Written by Chris Elt

November 16, 2017 // 2 p.m.

Tags: #analogue #corsair #gaming-headset #headset #peripherals #stereo

Manufacturer: Corsair

UK price (as reviewed): MSRP £54.99 (inc. VAT)

US price (as reviewed): MSRP $49.99 (exc. tax)

The HS50 Stereo is Corsair’s new mainstream 3.5mm headset, which will sit alongside the Void Pro flagship range. We assume that more advanced SKUs of the HS50 will launch, but nothing has been confirmed. For this model, using an analogue connection means that Corsair cannot offer any lighting or fancy audio effects like virtual surround sound, but this could be a blessing in disguise if comfort and sound quality remain strong. At this price, the HS50 Stereo faces stiff competition from the ever-present HyperX Cloud, but Corsair actually undercuts that slightly, and the designs looks strikingly similar, so let’s see if it can compete elsewhere.

We were a little alarmed at how lightweight the HS50 initially felt, but thankfully this belies its build quality, which is actually great. The HS50 feels durable thanks to its metal headband and aluminium yokes that attach the earcups; the latter are plastic but still rigid. There is no exposed wiring, keeping the look clean, and being lightweight is a benefit for comfort too.

The non-detachable, rubberised, 1.8m cable terminates in a mobile-style (four-pole) 3.5mm jack, making it compatible with consoles (Xbox One needs an adaptor, sold separately), and mobile devices, but a splitter cable is included for those with dual three-pole jacks such as those found on PC front panels.

The all-black carbon SKU is the least expensive of the range, as Corsair also has Xbox One and PS4-oriented gamers for £60, the former coming with green stitching on the headband and green highlights on the earcup, and the latter replacing the green with blue. Note that the Xbox One one still does not include the necessary adaptor.

The left earcup has onboard controls: a wheel for volume control and a button for microphone muting. The microphone itself is detachable and plugs into a standard jack covered by a removable rubber tab. This makes a bit more fussy than integrated solutions, but it’s also cleaner and looks better if you’re on the go – I certainly wouldn’t feel silly wearing these out and about, which is more than can be said for many headphones.

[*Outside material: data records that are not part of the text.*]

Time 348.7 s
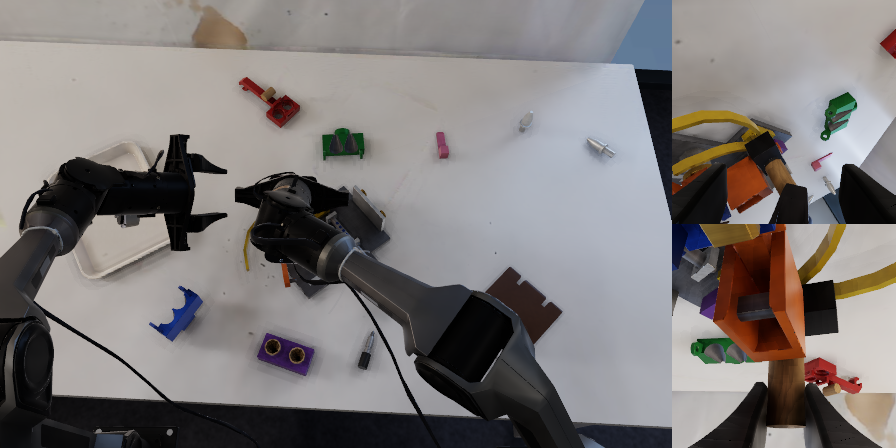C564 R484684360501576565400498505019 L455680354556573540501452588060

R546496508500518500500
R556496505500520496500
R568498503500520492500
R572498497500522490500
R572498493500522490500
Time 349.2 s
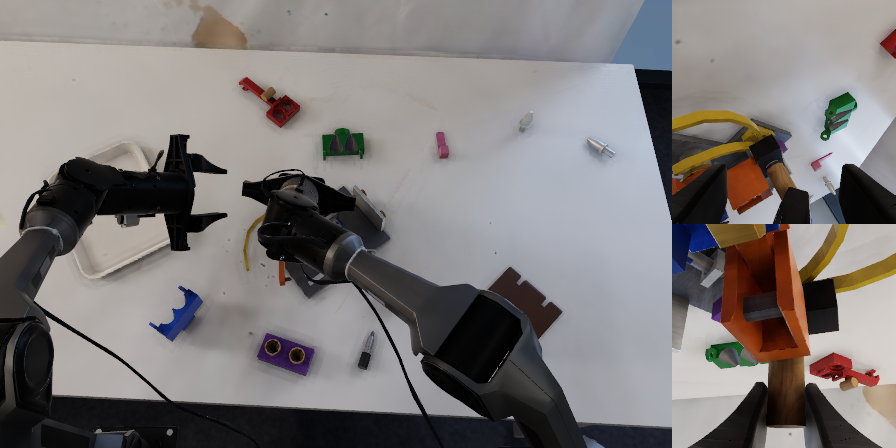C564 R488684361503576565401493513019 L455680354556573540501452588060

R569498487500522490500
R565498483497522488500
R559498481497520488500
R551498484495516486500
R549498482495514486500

The HS50 is a rather large headset. I usually have to increase the extension on the headbands to get a comfortable fit, but here I found that none was necessary, even though they can extend a fair amount. Rotation on the earcups is a bit limited, but they still fit well. There is a generous application of padding on the headband and the oval-shaped earcups (memory foam). I found the HS50 was a bit firmer against my skull than the HyperX Cloud and that the clamping force was a tad more noticeable under my ears than I’d prefer. Nevertheless, the Cloud has always excelled in comfort, and Corsair comes very close here; I’d happily wear these for hours at a time without fuss.

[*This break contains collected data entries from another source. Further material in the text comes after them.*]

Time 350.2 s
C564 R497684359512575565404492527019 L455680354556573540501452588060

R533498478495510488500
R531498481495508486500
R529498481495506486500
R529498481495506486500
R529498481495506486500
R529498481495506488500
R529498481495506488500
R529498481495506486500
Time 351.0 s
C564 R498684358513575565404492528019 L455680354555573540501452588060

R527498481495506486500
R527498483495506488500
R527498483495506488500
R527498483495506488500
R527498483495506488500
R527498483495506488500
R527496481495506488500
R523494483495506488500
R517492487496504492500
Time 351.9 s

Corsair is using 50mm neodymium drivers here, and initial impressions from my usual test tracks were very positive. The bass has suitable punch for a gaming headset without getting flabby at the lowest frequencies and without detracting from songs. Vocals sound natural, the mid-range is rarely too crowded, and highs are crisp and sharp – though still not quite to the degree that they are on the Cloud. High-octane games like shooters and racers sound great as well. In short, it’s a very good audio solution for the price.

The flexible unidirectional microphone is easily positioned to wherever suits you, and Corsair claims that it has noise-cancelling properties. We found this to be accurate if the sound was coming from behind the mic, such as from your keyboard or speakers, with our voice even when whispered being clearer than those loud sounds when deliberately made loud. However, noise from the headset itself can carry quite easily into the mic, so if you play at loud volume you risk annoying teammates. Actual voice clarity is fairly good; there seems to be a focus on recording higher frequencies, so you shouldn’t sound too booming and will be easier to pick out in explosive battlefields.

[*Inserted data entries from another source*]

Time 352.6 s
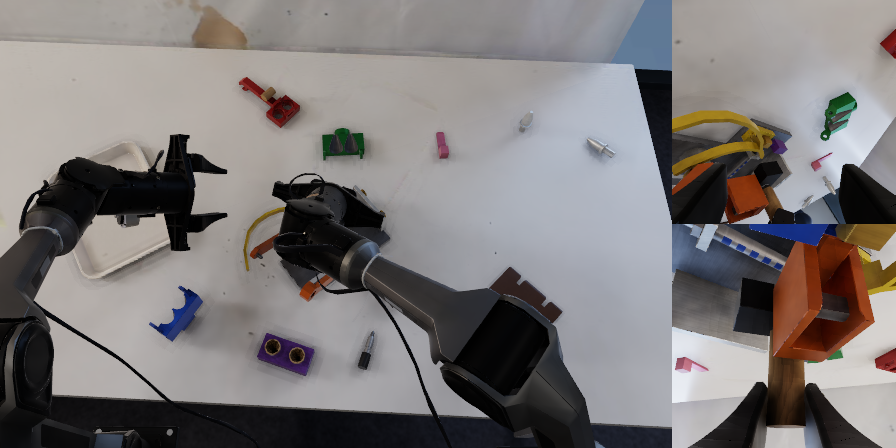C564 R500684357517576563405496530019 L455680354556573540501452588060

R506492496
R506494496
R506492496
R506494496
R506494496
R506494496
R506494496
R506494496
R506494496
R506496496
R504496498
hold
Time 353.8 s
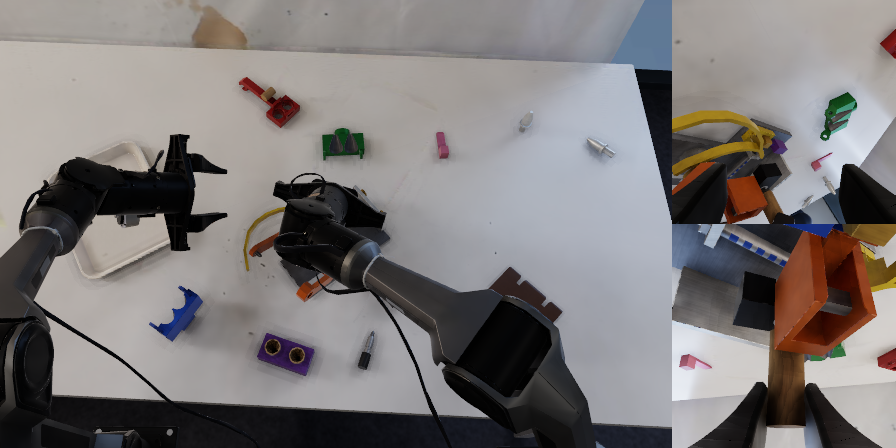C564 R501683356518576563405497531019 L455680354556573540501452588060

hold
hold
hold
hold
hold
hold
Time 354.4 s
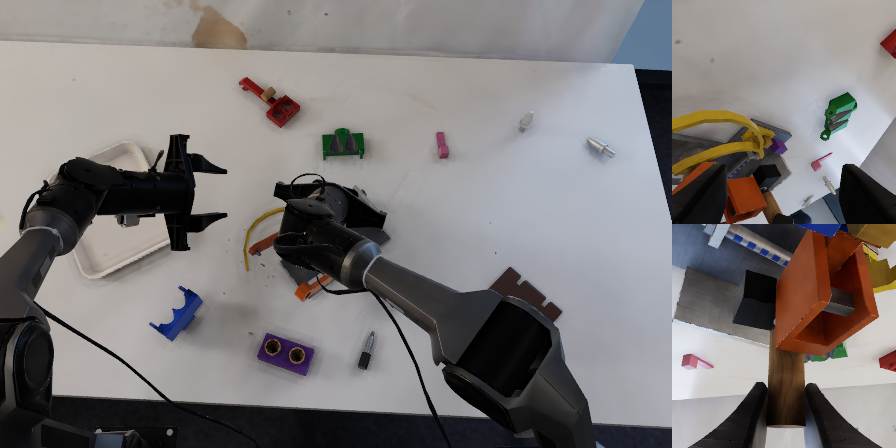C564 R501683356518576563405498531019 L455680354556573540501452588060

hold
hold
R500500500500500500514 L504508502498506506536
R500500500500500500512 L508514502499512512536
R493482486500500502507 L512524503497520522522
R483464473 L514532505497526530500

One final thing of note is that the headset is Discord-certified. The popular chat software offers this certification process for free to manufacturers, and you can find more information here as well as a list of headsets that passed certification. Corsair’s HS50 is by no means the only headset to feature this, but if you’re a big fan of Discord this may add weight to your buying decision.

Conclusion

For £55, this is an impressive headset. There are certainly similarities to the HyperX Cloud, but given the success and popularity of said headset, you can hardly blame Corsair, and we’ve confirmed that it is actually the company’s own product rather than the HyperX one, which is licensed from Qpad. It doesn’t quite dethrone the Cloud in sound quality or comfort, but it gives it a very good run for its money and is a decent and actually a slightly cheaper alternative. Well played, Corsair.